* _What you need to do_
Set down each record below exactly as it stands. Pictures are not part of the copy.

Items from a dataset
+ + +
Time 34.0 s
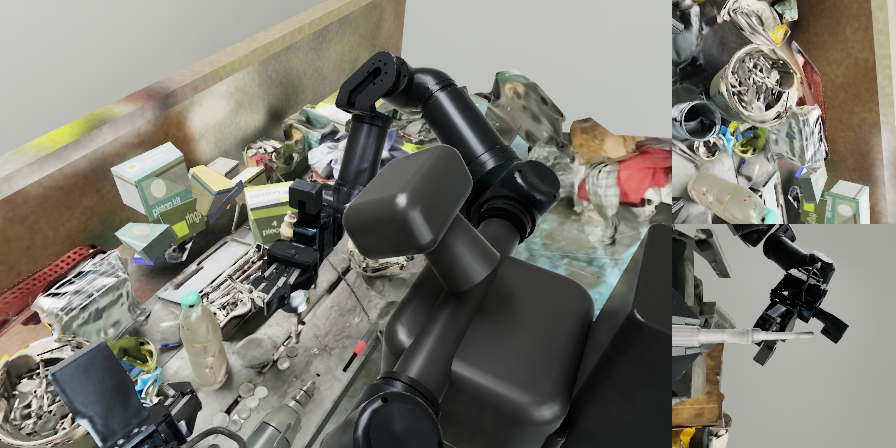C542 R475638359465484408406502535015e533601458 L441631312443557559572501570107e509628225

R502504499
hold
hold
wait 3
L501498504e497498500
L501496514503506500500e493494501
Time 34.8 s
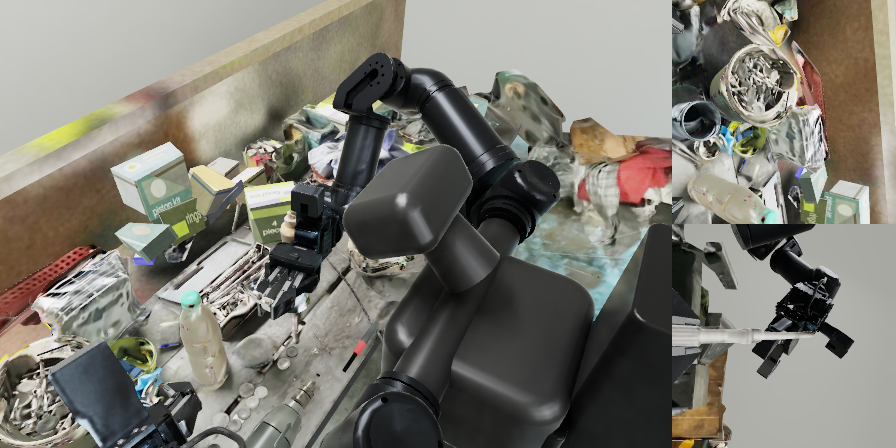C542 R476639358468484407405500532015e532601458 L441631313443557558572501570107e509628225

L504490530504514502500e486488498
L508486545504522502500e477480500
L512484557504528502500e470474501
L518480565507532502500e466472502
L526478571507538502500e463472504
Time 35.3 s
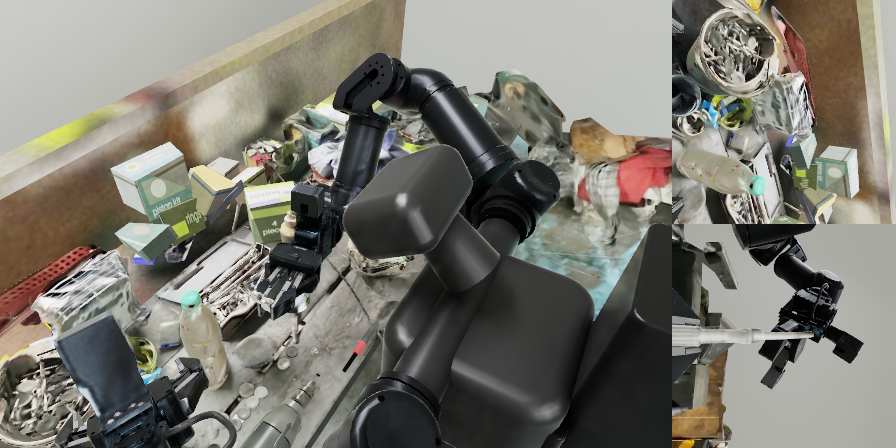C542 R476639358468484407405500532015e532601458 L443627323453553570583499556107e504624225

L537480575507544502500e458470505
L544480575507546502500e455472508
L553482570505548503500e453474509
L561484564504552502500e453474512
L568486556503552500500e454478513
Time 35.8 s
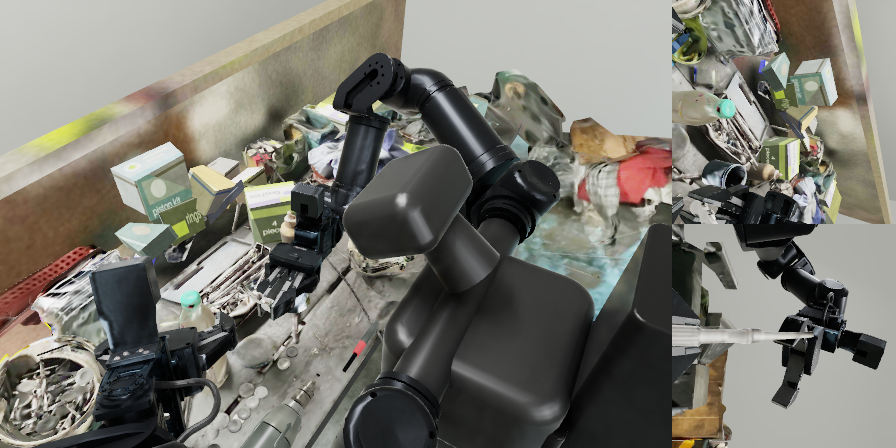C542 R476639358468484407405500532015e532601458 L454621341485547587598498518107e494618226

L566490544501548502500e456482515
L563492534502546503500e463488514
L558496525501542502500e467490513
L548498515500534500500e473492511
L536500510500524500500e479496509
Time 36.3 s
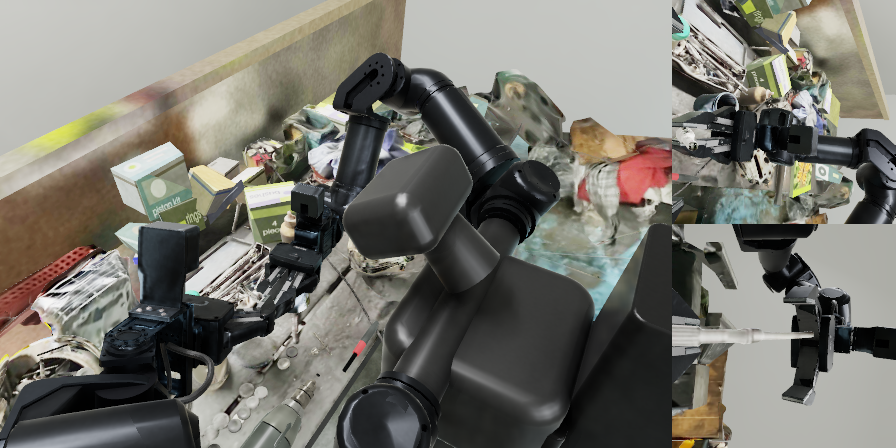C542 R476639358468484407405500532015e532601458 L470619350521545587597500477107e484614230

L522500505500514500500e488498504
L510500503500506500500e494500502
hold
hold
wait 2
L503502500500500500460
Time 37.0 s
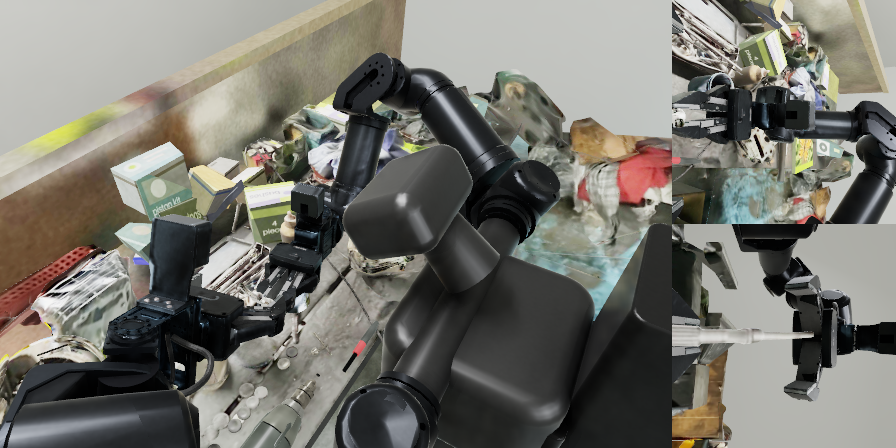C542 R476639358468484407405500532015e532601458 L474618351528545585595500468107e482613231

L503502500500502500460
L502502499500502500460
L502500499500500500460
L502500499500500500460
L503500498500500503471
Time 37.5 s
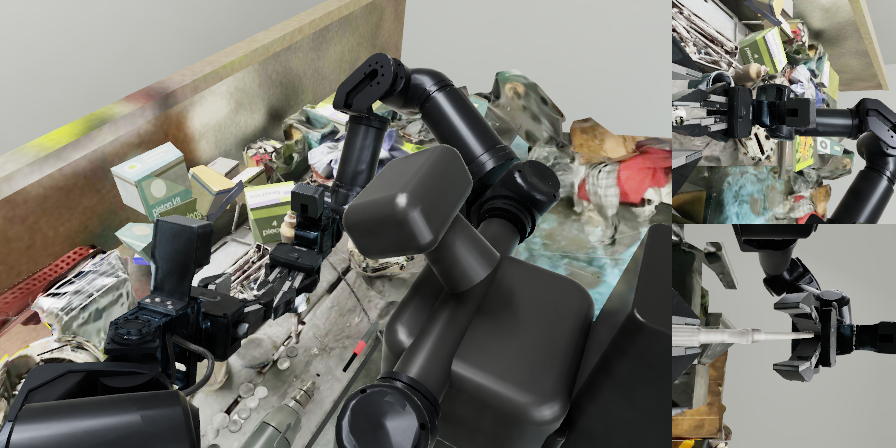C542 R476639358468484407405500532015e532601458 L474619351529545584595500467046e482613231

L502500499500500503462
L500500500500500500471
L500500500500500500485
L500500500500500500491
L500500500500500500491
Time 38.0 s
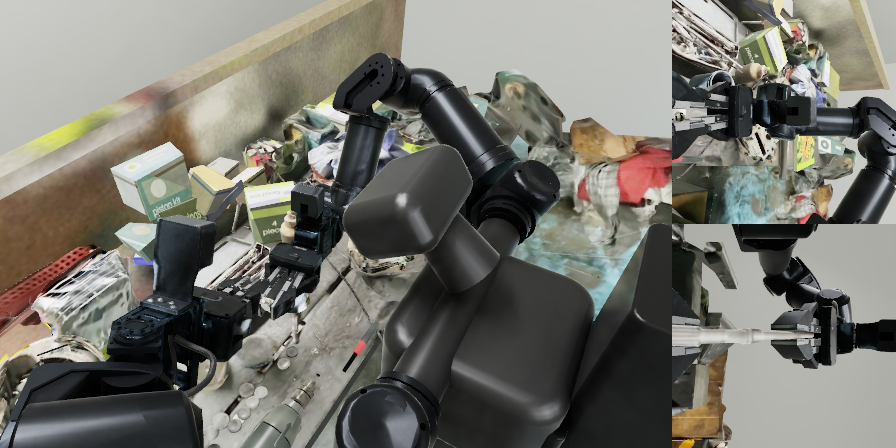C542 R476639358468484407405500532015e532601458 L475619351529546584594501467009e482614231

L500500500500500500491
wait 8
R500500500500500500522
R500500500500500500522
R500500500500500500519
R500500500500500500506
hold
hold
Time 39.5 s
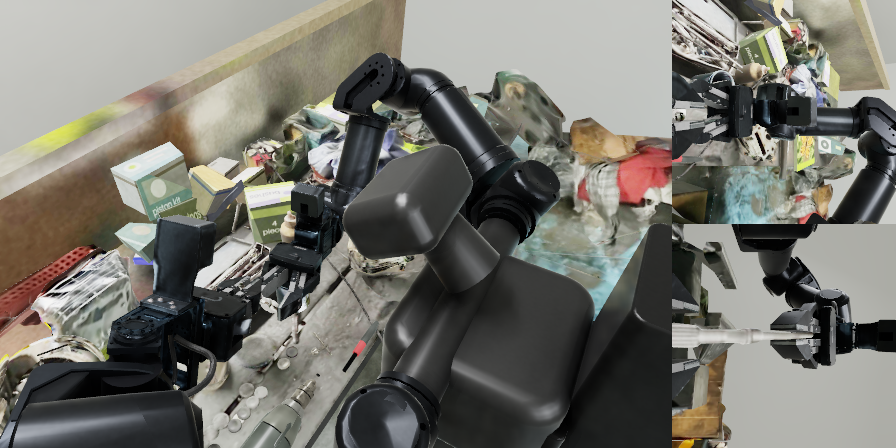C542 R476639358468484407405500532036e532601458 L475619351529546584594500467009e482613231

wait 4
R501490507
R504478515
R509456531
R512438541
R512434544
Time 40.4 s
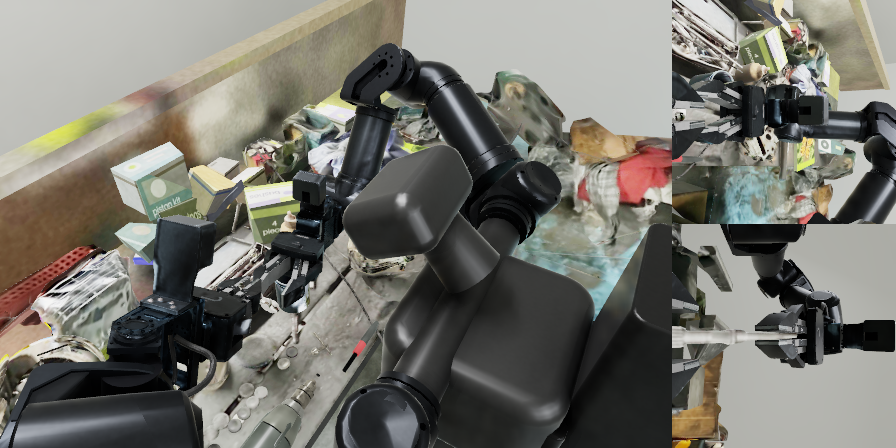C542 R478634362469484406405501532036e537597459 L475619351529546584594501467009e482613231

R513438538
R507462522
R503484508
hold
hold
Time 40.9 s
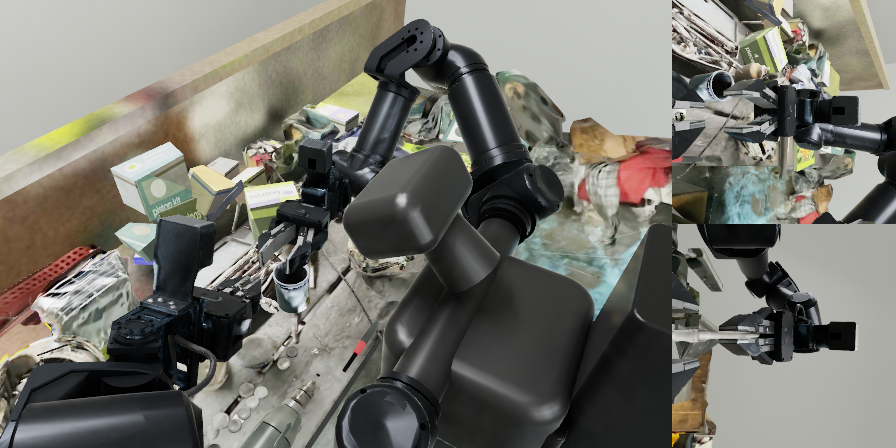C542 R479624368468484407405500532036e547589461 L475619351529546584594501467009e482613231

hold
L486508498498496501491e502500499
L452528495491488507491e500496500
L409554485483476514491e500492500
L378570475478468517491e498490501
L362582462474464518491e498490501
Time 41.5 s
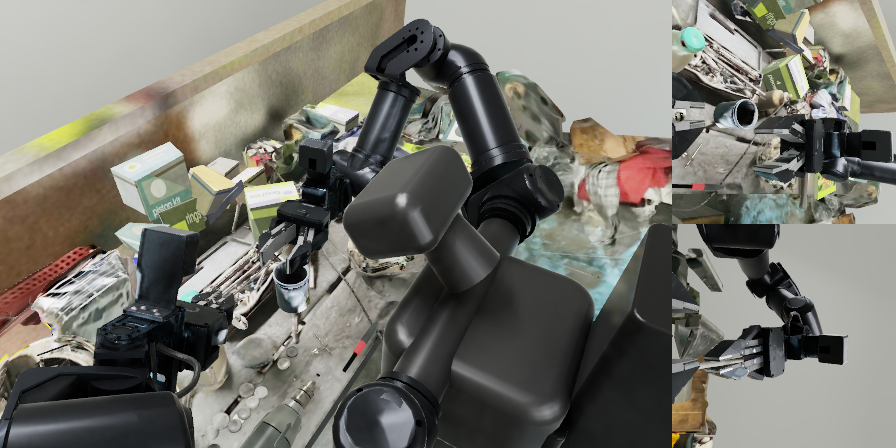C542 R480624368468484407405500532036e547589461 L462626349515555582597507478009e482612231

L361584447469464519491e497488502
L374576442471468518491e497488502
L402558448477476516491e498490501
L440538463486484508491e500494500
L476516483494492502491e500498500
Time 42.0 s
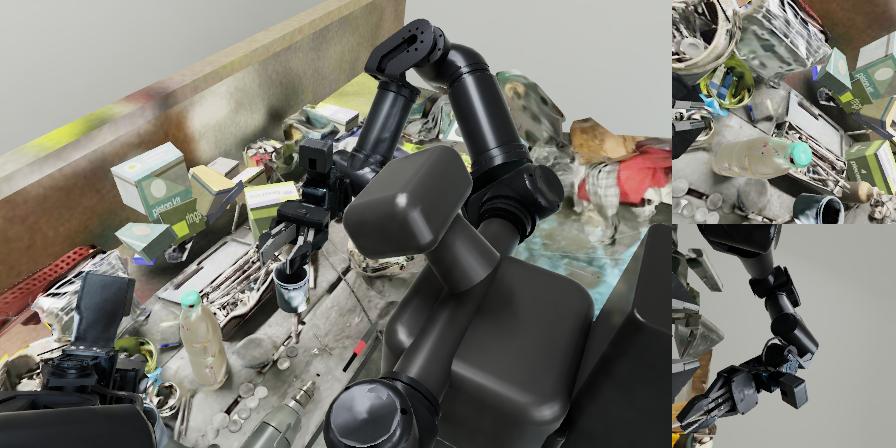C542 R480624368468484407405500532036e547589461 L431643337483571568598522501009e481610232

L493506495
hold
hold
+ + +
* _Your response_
Time 34.0 s
C542 R475638359465484408406502535015e533601458 L441631312443557559572501570107e509628225

R502504499
hold
hold
wait 3
L501498504e497498500
L501496514503506500500e493494501
Time 34.8 s
C542 R476639358468484407405500532015e532601458 L441631313443557558572501570107e509628225

L504490530504514502500e486488498
L508486545504522502500e477480500
L512484557504528502500e470474501
L518480565507532502500e466472502
L526478571507538502500e463472504
Time 35.3 s
C542 R476639358468484407405500532015e532601458 L443627323453553570583499556107e504624225

L537480575507544502500e458470505
L544480575507546502500e455472508
L553482570505548503500e453474509
L561484564504552502500e453474512
L568486556503552500500e454478513
Time 35.8 s
C542 R476639358468484407405500532015e532601458 L454621341485547587598498518107e494618226

L566490544501548502500e456482515
L563492534502546503500e463488514
L558496525501542502500e467490513
L548498515500534500500e473492511
L536500510500524500500e479496509
Time 36.3 s
C542 R476639358468484407405500532015e532601458 L470619350521545587597500477107e484614230

L522500505500514500500e488498504
L510500503500506500500e494500502
hold
hold
wait 2
L503502500500500500460
Time 37.0 s
C542 R476639358468484407405500532015e532601458 L474618351528545585595500468107e482613231

L503502500500502500460
L502502499500502500460
L502500499500500500460
L502500499500500500460
L503500498500500503471
Time 37.5 s
C542 R476639358468484407405500532015e532601458 L474619351529545584595500467046e482613231

L502500499500500503462
L500500500500500500471
L500500500500500500485
L500500500500500500491
L500500500500500500491
Time 38.0 s
C542 R476639358468484407405500532015e532601458 L475619351529546584594501467009e482614231

L500500500500500500491
wait 8
R500500500500500500522
R500500500500500500522
R500500500500500500519
R500500500500500500506
hold
hold
Time 39.5 s
C542 R476639358468484407405500532036e532601458 L475619351529546584594500467009e482613231

wait 4
R501490507
R504478515
R509456531
R512438541
R512434544
Time 40.4 s
C542 R478634362469484406405501532036e537597459 L475619351529546584594501467009e482613231

R513438538
R507462522
R503484508
hold
hold
Time 40.9 s
C542 R479624368468484407405500532036e547589461 L475619351529546584594501467009e482613231

hold
L486508498498496501491e502500499
L452528495491488507491e500496500
L409554485483476514491e500492500
L378570475478468517491e498490501
L362582462474464518491e498490501
Time 41.5 s
C542 R480624368468484407405500532036e547589461 L462626349515555582597507478009e482612231

L361584447469464519491e497488502
L374576442471468518491e497488502
L402558448477476516491e498490501
L440538463486484508491e500494500
L476516483494492502491e500498500
Time 42.0 s
C542 R480624368468484407405500532036e547589461 L431643337483571568598522501009e481610232

L493506495
hold
hold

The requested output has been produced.